Escrito no século IV a.C., o diálogo se inicia com a questão de saber o
que é a justiça e contém algumas das passagens mais célebres do
discípulo de Sócrates, como o mito da caverna, uma metáfora sobre a
busca da verdade. Na nova versão, a caverna torna-se sala de cinema. A
tirania é chamada de totalitarismo. A sociedade ideal construída por
Sócrates e seus interlocutores aparece como comunismo. E os sofistas,
que na antiga Atenas eram os mercadores de opinião com os quais Platão
se digladiava, são transformados em jornalistas.

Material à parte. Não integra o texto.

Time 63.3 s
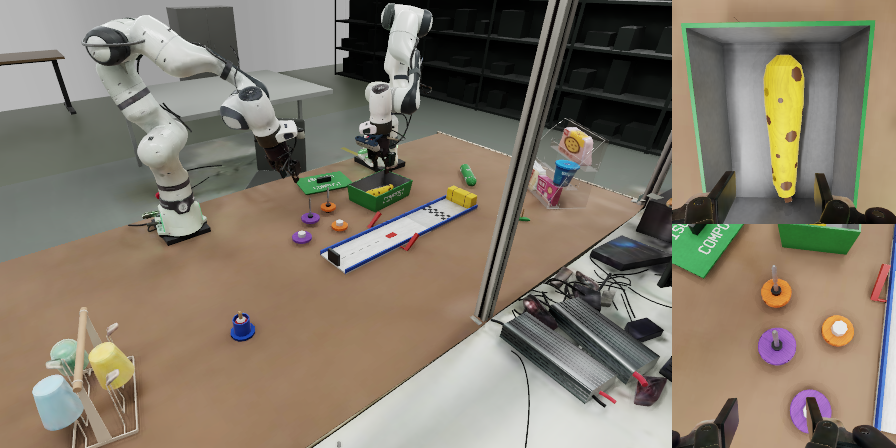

"O jornalismo também é uma forma de transmitir a ideia e a verdade",
diz o filósofo. "Mas a tentação sofística é enorme na mídia, como é no
mundo universitário, sem falar na política." E conclui: "A grande lição
de Platão é esta: a filosofia consiste em lutar contra o sofista que
está sempre à espreita em todos nós".
Nascido em Rabat, no Marrocos, em 1937, Badiou é professor na
Universidade Paris 8. Sua obra filosófica está publicada em dois grandes
volumes, "O Ser e o Evento" (1988) e "Lógicas dos Mundos" (2006). O
terceiro volume, que completa seu sistema, ainda não tem título e está
sendo redigido. O público amplo também conhece Badiou por sua militância
comunista de inspiração maoísta, expressa em diversos artigos e
opúsculos.
Valor: Sua versão da "República" faz pensar em Jorge Luís Borges, em particular, "Pierre Ménard, autor do Quixote".
Alain Badiou: Se não posso dizer que a empreitada
foi inspirada em Borges, certamente faz pensar nele. As alegorias de
Borges sobre a grande biblioteca, seu interesse pela multiplicidade das
línguas, do trânsito entre elas, o modo como constrói ficções
intemporais, o ar de romance policial linguístico... Um momento que
considero borgesiano na "República" é quando, no meu livro, Sócrates
fala de mim: "Badiou disse tal e tal". Esse é o tipo de montagem
ficcional que agradava a Borges.
Valor: A cidade ideal de Platão poderia ser
encarada como modelo abstrato, não fosse o fato de que ele tentou
implantar suas ideias como conselheiro de Dionísio de Siracusa. Em que
medida essas utopias podem ser perseguidas?
Badiou: É uma ilusão filosófica. Uma boa analogia é
com o Iluminismo. Voltaire estava persuadido de que podia influenciar
Frederico II da Prússia. Diderot foi dar aulas para a imperadora
Catarina da Rússia. É uma tentação irônica. O filósofo lúcido,
concentrado em seu pensamento, não se dá conta de que ser conselheiro
privado de um déspota não é o melhor meio de fazer triunfar a filosofia.
O déspota esclarecido é sempre mais déspota que esclarecido.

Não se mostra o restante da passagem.